我抬起头去看五条悟,可他站的太高,我看不清他的表情。默了片刻,我压下心底的悲伤,缓和下语气,向他讲述我跟妈妈的春节——大扫除,写贺卡,一起采购,准备新年料理,吃荞麦面……
我说到荞麦面的时候,五条悟从栏杆上跳了下来,拉着我跑到了小厨房让我做给他吃。
妈妈工作比较忙,我学过一点厨艺,荞麦面是我为数不多会做的食物之一。
冰箱里有素食荞麦面,锅里还有烧好的高汤,烧水一煮,加些配菜,不到一刻钟便煮好了。最后我又按照妈妈教的配方做了酱汁浇在上面,像是还原了当年妈妈做的荞麦面。
我尝了一口,酱汁的味道是对的,微麻中辣又带点甜,面的味道还是不太对,毕竟妈妈都是自己和面做的,而我还没来得及学会。
我以为五条悟这种大少爷看不上这种食物,他却端着碗吃起来。他似乎不太能吃辣,呛得直咳嗽,可咳完又继续吃,甚至有些狼吞虎咽。吃完他点评道:“没京子做的好吃。”
我拿着筷子的手顿了一下,然后问:“你也吃过妈妈做的荞麦面么?”
他点点头,道:“几年前过年的时候吃过,还有那两次一起出任务。京子的厨艺那么好,真是可惜了。”
我忽然有些好奇他跟妈妈的关系,也许五条悟正是因为妈妈的关系才收养我,而一年半前也是他帮我找到亲生父亲。可五条悟忽然转过头,拍拍我的肩膀,说:“你好好学,我身边可不留没用处的人。”
他的脸上的分明带着笑意,可眼底却没有什么情绪,眼神甚至可以说的上淡漠。于是我不再问,安安静静地吃完了一碗荞麦面。
吃完后,五条悟又拉着我看红白歌会。我本来是不想看的,可想到五条悟站在栏杆上时说话的语气,还是坐在了沙发上。
五条悟坐了一会儿,想起了什么一般,跑回房间里,然后竟拿来一个浅蓝色的祝仪袋,塞进我怀里:“拿好,随便花。”

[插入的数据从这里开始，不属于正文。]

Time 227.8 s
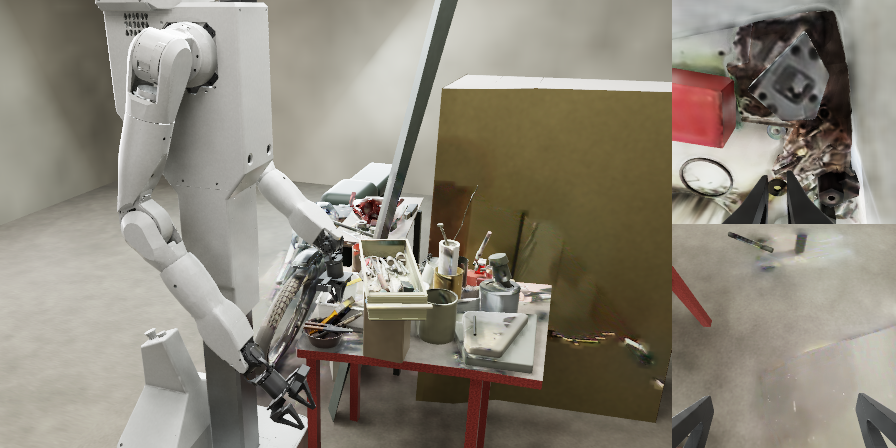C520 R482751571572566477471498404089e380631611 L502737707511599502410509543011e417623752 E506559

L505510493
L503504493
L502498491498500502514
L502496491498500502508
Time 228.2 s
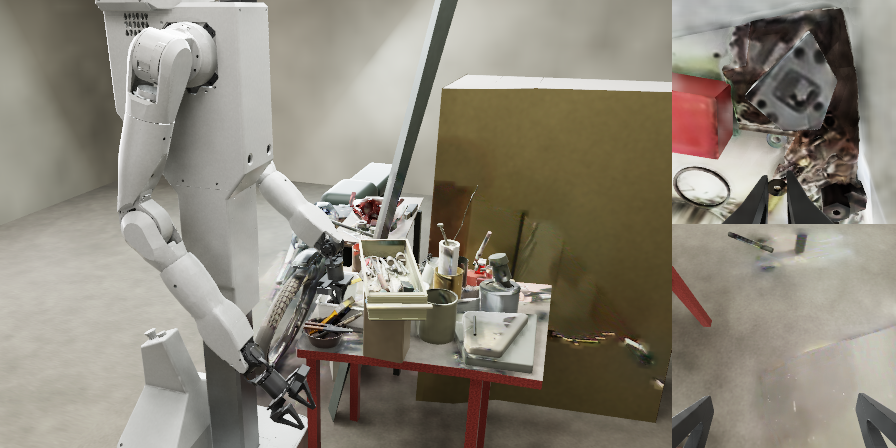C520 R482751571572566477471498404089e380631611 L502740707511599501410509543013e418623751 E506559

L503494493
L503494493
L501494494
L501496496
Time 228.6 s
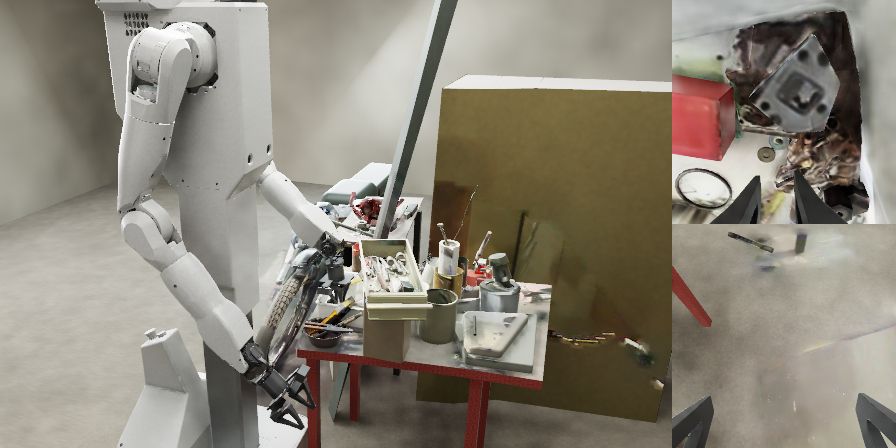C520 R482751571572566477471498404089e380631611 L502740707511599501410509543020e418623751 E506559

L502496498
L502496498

祝仪袋里一般装着长辈给的压岁钱,代表着一份美好的祝福。虽然我觉得能五条悟可能只是心血来潮,并不懂其中的意义。可我还是忍不住生出了几分感动——自从妈妈去世后,我便再也没有收到过压岁钱了。
我收下祝仪袋,郑重地道了个谢。
然后五条悟便原形毕露支使我帮他剥坚果,剥了一会儿还嫌弃我剥得慢,于是自己动手剥,不仅如此他还用上了咒力。幽蓝色的咒力闪烁于指尖,坚果的外壳瞬间变华为齑粉,露出完整的果肉,就好像魔术一般。
我忍不住尝试了一下,却只能将果肉和外壳一起弄得七零八碎。五条悟一边嘲笑我,一边握着我的手,教我控制咒力,可我怎么也做不到那么精细地操控。

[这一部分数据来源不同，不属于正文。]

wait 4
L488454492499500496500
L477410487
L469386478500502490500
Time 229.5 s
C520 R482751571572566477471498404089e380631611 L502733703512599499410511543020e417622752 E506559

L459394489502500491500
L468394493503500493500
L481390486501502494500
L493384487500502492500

在我残害了半袋坚果后,五条悟皱起眉头,叹息一声,道:“你太笨了,还是我来剥好了。”然后,幽蓝色的火焰包裹了坚果袋,噼里啪啦一阵轻响,所有的坚果都脱了壳子。
他将果肉挑出来摆到盘子里递过来:“给,吃吧。”
我有些丧气,也感到了一点疲惫,懒得再说话,一边咔嚓咔嚓啃着坚果补充能量,一边看红白歌会。五条悟也没再说话,跟我一起吃着坚果,偶尔会跟着电视里的歌哼唱两句。
我听着五条悟的声音,想起往年除夕夜里,我和妈妈看红白歌会的时候,听到熟悉的歌,也会跟着轻轻哼唱,唱错了调子就互相嘲笑,在沙发上闹作一团,雪儿在旁边趴着,偶尔喵喵叫两声……
电视上正放着一首调子轻柔的歌,女声独唱的声线很温柔,五条悟跟唱的声音也很温柔。
恍惚间,我似乎又回到那个小房子里,只是身边的人换成了五条悟。鬼使神差地,我往五条悟身边靠了靠。他没有推开我,反而揉了一把我的头发。
虽然我不知道未来的命运如何,但至少这一刻,我忽然觉得,自己又有了家。
“舅舅。”
“嗯?”
“谢谢你。”我轻轻地靠在他的肩头,闭上了眼睛。